As stated, controller 30 may be in operative communication with various components of cooktop appliance 10, e.g., heating elements 24 and controls 18 such that, in response to user manipulation of controls 18, controller 30 operates the various components of cooktop appliance 10 to execute selected cycles and features. Controller 30 may also be in communication with a temperature sensor (not shown) used to measure the temperature of heating assembly 22 and provide such measurements to controller 30. Using the measurements provided by the temperature sensor, controller 30 may control the temperature of heating element 24 to regulate the temperature or heat output of heating assembly 22 to temperate or heat output selected by the user. For example, using the temperature measurements, controller 30 may cycle heating element 24 between an activated state and a deactivated state, i.e., between on and off, such that the average temperature or heat output over each cycle approximates the selected temperature or heat output. That is, controller 30 may control the duty cycle of heating element 24 such that, based on the user's selection, controller 30 activates or turns on heating element 24 for a fraction or portion of the duty cycle and deactivates or turns off heating element 24 for the remainder of the duty cycle.

In some embodiments, instead of a microprocessor, controller 30 may be a mechanical switch or other mechanical device that controls the temperature or heat output of heating element 24. For example, controller 30 may be a bimetal infinite switch that controls the duty cycle of heating element 24, e.g., by opening or closing to regulate the amount of time heating element 24 is on during the duty cycle.
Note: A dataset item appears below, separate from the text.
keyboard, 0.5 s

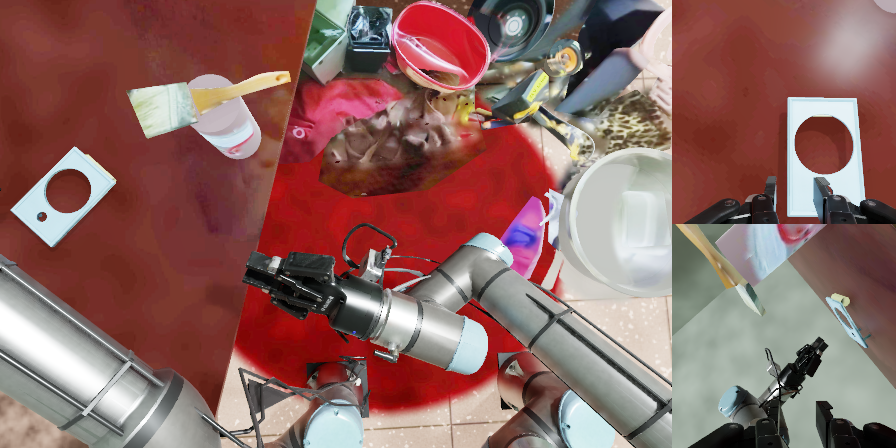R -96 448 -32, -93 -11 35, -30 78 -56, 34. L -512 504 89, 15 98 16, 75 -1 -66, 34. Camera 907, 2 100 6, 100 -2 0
More specifically, a user of cooktop 10 may, e.g., manipulate a control 18 associated with a heating assembly 22 to select a desired heat output or temperature for heating element 24 of the associated heating assembly 22. The selection by the user indicates to controller 30 what fraction or portion of the duty cycle heating element 24 should be activated or on, e.g., if the user selects the midpoint heat output or temperature, controller 30 may control the duty cycle of heating element 24 such that heating element 24 is on for half of the duty cycle and off for half of the duty cycle. Controller 30 may have other constructions or configurations and may control the temperature and/or heat output of heating element 24 in other ways as well.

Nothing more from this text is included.